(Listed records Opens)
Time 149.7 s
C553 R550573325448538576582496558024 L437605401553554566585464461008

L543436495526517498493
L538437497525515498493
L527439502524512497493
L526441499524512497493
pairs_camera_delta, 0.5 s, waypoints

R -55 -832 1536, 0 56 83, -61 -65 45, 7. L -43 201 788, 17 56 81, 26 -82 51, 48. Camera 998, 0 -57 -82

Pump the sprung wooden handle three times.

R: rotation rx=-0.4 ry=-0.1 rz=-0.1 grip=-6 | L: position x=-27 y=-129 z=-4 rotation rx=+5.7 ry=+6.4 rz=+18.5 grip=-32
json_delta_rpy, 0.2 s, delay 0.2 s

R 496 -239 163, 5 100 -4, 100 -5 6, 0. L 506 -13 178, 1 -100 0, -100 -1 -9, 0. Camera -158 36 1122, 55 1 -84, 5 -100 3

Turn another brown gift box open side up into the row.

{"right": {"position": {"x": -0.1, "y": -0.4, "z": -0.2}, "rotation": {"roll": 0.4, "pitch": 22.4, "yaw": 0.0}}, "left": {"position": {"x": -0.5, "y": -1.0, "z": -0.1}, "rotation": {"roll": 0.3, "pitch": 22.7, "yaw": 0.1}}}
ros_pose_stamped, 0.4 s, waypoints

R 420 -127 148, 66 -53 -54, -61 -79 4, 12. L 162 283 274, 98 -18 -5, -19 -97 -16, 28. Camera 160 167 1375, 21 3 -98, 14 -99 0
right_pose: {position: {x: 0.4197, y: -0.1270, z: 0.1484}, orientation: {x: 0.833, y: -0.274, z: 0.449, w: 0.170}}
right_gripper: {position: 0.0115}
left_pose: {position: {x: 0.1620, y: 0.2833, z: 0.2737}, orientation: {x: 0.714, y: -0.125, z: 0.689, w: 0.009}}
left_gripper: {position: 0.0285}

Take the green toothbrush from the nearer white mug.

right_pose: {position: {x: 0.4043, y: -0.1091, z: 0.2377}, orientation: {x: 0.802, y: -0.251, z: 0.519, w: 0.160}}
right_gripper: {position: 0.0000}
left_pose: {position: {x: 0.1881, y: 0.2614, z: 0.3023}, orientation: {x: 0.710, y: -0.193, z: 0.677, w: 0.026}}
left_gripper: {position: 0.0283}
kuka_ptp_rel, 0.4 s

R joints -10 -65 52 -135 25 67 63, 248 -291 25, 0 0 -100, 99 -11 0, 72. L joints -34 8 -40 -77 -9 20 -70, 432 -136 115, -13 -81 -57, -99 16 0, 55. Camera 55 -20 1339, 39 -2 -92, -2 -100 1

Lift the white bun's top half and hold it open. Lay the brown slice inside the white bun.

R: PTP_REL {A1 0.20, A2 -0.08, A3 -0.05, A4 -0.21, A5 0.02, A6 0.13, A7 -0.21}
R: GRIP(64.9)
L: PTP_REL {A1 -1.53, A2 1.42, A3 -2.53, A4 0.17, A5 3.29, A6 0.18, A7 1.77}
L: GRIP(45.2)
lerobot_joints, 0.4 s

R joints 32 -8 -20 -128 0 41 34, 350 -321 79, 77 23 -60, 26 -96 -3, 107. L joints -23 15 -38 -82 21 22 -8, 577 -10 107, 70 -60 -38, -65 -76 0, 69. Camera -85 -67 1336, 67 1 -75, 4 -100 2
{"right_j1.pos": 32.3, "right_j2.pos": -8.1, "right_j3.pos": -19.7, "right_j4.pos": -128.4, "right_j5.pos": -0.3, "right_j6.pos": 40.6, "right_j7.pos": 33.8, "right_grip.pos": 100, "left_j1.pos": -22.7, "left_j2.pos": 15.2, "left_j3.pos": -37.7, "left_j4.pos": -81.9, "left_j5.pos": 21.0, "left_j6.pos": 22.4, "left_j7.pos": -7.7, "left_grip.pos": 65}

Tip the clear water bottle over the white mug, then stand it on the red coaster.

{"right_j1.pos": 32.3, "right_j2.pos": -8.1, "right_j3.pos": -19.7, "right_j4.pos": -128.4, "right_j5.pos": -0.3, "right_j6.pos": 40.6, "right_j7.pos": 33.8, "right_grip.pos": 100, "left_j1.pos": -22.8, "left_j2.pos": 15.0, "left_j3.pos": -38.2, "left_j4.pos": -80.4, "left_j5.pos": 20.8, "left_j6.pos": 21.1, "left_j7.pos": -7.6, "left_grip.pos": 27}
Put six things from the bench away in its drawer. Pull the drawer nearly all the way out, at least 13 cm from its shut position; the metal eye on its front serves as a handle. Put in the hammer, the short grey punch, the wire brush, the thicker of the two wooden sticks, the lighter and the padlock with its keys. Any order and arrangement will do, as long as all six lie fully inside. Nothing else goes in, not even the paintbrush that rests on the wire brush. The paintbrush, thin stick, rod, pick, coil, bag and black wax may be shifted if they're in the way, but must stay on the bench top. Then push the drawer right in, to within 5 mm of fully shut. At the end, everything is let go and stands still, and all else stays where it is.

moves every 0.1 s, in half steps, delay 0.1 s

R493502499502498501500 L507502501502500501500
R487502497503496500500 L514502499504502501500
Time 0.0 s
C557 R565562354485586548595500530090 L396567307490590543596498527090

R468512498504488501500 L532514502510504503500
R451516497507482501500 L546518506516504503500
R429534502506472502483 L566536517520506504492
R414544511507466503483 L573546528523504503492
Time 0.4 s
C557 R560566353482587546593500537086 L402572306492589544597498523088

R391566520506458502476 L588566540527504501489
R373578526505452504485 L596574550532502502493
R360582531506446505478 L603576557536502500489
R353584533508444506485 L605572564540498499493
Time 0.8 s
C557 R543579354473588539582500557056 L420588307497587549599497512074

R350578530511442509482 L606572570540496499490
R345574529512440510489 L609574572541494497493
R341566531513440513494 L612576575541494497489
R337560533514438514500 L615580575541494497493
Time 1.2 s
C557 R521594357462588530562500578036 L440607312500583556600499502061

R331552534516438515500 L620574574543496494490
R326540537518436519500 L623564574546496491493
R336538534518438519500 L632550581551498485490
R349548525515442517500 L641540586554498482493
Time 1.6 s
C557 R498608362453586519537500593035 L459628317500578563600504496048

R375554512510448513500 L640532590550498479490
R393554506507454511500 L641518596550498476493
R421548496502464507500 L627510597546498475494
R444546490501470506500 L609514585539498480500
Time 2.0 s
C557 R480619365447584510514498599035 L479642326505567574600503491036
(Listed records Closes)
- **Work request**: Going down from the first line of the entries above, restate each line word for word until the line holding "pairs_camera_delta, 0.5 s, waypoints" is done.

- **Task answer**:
Time 149.7 s
C553 R550573325448538576582496558024 L437605401553554566585464461008

L543436495526517498493
L538437497525515498493
L527439502524512497493
L526441499524512497493
pairs_camera_delta, 0.5 s, waypoints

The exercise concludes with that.